Within the three episodes provided for review, however, there's not a whole lot of substance worth sustained attention. Aside from Renata, I should say; she really should get her own series. When Renata loses it, Dern transforms into the eighth wonder of the world; she's all lethal fumes and ripping nails. One of her defining lines this season is destined to turn up in a few of our nation's finer drag cabarets. To say what it is would be to spoil an arc-defining twist.
Otherwise the bulk of the early season's narrative revolves around some of the other little lies leaping out of the box and sending each family scrambling for damage control. It feels like the precursor to the big one storming out, and I supposed that's a hook, although a less interesting one than the various postcard shots of modern womanhood viewed and explored in the first season.

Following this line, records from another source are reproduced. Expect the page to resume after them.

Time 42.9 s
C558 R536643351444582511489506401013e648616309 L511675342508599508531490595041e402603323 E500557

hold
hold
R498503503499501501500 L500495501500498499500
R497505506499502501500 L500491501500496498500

On the other hand, there's a subtext in this new season thanks to Streep's character and Bonnie's mom (played by Crystal Fox) that quietly, intimately examines the flawed lessons we learn from our parents, and our mothers in particular.
This new paradigm adds a complexity to Kidman's work, as Celeste wrestles with PTSD and starts to witness some of the damage Perry's abuse inflicted on her boys. Her portrayal proves the value of this series as a showcase for its performers, allowing us to wonder at what fresh and interesting dimensions this story might take if it weren't so beholden to secrets that steadily lose their juice.
Nobody can say we might never find out — after all, "Big Little Lies" initially was thought to be a one-and-done limited affair. Perhaps we should go for a drive, stare at the horizon and ask the sea. But don't forget to leave room for that extra pie. You don't need it, but it's coming.